One-time logon services also have a privacy problem. If you click "Sign in with Google" or "Sign in with Facebook," the service provider (Google or Facebook) knows what you're signing up for.
Passwords are always displayed (in the background).
Even if Google's dream of replacing passwords with cell phones becomes a reality, the password is not eliminated. The Verge summarized Google's plans as follows: "If you're already signed in to your phone, you can start the next device you want to sign in to your Google Account with this bootstrap."
You may avoid using your password for a long time, but it is still in the background. After all, you'll need it if you lose all your devices.
Passwords are still widely used. They are easy to set up and use. Replacing passwords offers more comfort or extra security. However, you always need a way to restore access if you lose your device and can not use your biometric or hardware security.

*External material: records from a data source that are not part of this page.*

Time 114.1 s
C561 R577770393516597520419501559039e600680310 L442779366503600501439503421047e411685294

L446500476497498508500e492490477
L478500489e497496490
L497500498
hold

"I think there will always be edge cases that require passwords," said 1Password chief officer Matt Davey. For example, signing in with Apple in iOS 13 provides a Web-based sign-in option that uses your Apple ID password when you sign in to a non-Apple device. A password works everywhere and is the universal default setting if failed biometric or hardware security features are not available.
As Goldberg said, implementing passwords for websites is easy. "They are still the easiest to use for service operators."
For this reason, 1Password is optimistic about the future of password managers. The company said it had seen more new users as its competition increased, and companies like Apple, Google and Mozilla are taking password management seriously.
What will the future bring?
The dream of killing the password is a long way off. Even if the process is going well, the best scenario is that we are progressing slowly and offering simpler alternatives to passwords.
One day, passwords may be pushed into the background, making them a forgotten account recovery method. But it will probably be a long time before they get there. The struggle to banish them from daily use for the majority of people will be long and hard. But kill passwords completely? This is even more difficult to imagine.